Был полдень, и пустынный уголок кладбища тонул в кленовой прохладе. Все сделал Петр Егорович: посадил цветы, полил их, досыта наговорился с Авдотьей Николаевной. Слез сдерживать не силился — облегчали душу. А когда возвращался домой — ноги сами вынесли в родной переулок. Подошел к поредевшей толпе. Старая исковерканная железная крыша уже бесформенной грудой утиля лежала в углу двора; на ней, ощетинившись в небо своими расщепленными концами, таращились переломанные стропила, которые простояли бы еще сотню лет.

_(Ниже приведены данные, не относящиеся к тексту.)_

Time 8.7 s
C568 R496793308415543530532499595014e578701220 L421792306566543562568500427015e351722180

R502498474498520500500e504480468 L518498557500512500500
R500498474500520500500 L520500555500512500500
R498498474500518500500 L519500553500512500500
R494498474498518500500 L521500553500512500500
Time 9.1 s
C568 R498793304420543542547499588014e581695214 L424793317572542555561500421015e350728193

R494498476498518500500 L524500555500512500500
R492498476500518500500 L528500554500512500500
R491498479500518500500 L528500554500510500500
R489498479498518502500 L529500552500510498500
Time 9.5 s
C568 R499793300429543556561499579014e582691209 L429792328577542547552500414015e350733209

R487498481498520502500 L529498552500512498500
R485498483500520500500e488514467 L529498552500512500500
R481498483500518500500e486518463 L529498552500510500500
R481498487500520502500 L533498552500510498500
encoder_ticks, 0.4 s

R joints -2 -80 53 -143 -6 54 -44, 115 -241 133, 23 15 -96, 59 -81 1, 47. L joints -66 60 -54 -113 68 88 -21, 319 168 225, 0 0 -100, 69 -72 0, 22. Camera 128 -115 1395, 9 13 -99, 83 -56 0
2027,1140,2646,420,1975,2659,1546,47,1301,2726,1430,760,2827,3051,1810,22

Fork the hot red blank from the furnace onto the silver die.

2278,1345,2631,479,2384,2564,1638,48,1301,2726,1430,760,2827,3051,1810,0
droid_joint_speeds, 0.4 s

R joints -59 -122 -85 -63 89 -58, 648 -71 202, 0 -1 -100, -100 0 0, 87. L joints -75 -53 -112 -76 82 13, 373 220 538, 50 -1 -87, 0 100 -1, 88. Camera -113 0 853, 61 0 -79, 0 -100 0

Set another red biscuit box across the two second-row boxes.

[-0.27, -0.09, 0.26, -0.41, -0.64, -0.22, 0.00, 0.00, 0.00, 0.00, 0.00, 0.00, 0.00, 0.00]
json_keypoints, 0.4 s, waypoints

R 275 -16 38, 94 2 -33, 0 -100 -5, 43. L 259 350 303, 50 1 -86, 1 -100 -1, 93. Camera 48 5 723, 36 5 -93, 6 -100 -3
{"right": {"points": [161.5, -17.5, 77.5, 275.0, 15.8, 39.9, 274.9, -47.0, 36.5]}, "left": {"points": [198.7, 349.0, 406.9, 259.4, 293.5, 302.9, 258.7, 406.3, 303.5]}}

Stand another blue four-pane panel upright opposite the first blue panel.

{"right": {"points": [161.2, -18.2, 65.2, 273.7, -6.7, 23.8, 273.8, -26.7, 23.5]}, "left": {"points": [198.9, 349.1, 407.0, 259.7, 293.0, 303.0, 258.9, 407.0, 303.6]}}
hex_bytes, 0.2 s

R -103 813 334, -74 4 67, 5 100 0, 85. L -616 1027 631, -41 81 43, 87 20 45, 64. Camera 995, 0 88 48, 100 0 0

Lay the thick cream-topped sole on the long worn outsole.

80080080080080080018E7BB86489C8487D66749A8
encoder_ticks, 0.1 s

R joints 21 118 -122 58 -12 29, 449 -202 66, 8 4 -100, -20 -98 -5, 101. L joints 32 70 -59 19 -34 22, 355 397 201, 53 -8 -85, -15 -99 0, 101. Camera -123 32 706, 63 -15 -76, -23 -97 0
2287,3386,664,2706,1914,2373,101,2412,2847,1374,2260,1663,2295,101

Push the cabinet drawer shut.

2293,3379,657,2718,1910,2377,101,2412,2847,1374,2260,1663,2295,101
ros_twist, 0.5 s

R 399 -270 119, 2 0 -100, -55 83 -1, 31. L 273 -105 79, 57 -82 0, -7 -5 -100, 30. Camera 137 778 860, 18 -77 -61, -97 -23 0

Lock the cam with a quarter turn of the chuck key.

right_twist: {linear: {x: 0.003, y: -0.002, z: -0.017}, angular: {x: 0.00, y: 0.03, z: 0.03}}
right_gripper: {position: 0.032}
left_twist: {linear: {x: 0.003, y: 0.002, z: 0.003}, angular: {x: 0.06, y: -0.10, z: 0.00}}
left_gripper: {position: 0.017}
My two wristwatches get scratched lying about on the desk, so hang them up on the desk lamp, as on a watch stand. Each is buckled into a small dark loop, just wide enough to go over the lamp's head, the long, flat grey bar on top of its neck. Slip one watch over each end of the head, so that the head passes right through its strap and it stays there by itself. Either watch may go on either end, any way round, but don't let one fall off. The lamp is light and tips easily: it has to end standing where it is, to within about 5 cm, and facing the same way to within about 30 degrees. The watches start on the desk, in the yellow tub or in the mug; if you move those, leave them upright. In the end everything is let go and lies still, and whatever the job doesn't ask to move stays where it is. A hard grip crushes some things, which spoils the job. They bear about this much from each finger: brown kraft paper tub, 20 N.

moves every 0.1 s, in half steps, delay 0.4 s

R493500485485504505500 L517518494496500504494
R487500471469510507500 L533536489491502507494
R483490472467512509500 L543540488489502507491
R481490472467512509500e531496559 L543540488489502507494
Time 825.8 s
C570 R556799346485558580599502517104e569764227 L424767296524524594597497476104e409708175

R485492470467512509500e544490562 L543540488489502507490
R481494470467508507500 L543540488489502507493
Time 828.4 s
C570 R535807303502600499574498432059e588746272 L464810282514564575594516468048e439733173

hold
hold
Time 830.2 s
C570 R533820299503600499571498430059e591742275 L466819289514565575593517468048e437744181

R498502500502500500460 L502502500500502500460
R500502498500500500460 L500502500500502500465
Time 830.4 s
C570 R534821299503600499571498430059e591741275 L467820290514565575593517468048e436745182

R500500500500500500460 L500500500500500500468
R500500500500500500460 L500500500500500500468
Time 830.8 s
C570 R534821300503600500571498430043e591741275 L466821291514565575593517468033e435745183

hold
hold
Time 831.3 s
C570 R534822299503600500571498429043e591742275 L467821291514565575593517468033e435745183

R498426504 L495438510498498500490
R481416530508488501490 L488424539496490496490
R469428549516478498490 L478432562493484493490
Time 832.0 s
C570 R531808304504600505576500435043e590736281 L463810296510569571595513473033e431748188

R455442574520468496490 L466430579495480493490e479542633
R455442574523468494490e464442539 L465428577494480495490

А тяжелая чугунная баба, послушная шоферу машины, медленно и плавно раскачивалась в воздухе и делала свое неумолимо-привычное дело: рушила, дробила, ломала… Вот черед дошел до стены, выходящей на заднюю, глухую часть двора, где стояли ящики с мусором и была помойка. Петр Егорович не удержался, вошел во двор и забрался на скамейку, придерживаясь рукой за ветку молоденькой липы. Со скамьи ему хорошо было видно и слышно, как глухо кололась, натужно трескалась, но упорно цеплялась за последние минуты своего бытия толстая глухая стена.
Вцепившись взглядом в серое пятно штукатурки на стене, Петр Егорович ждал, когда чугунная баба, начав свой очередной разбег, грузно и тяжко чокнется с кирпичной кладкой в том месте, где за тонким рядком облицовочных кирпичей была пустота. В этот замурованный тайник в шестнадцатом году он вместе с Василием Сидориным, формовщиком из литейного цеха, прятал от полиции и жандармов листовки, а лаз в него они ловко маскировали ржавой железной вывеской, на которой было написано суриком: «Мусор в помойку не вываливать». Лаз в тайник был заложен, когда Петр Егорович вернулся с гражданской войны, уже при нэпе. А когда каменщик ЖЭКа закладывал его, то, чтобы прочнее держались вставные кирпичи, заштукатурил задел цементом и глиной, отчего на темной кирпичной стене вот уже почти полвека серело бесформенное пятно на уровне человеческого роста.
Все ближе и ближе к серому пятну ложились сокрушающие удары чугунной бабы… Петр Егорович закрыл глаза, когда тяжеленный шар привычно, отступив на добрую отмашку, двинулся на серое пятно. Хруст… Легкий, звонкий треск, не похожий на глухие звуки предыдущих ударов, долетел до слуха старика. С минуту он стоял с закрытыми глазами, вслушиваясь в работу, на которую молча и равнодушно глазела редеющая толпа.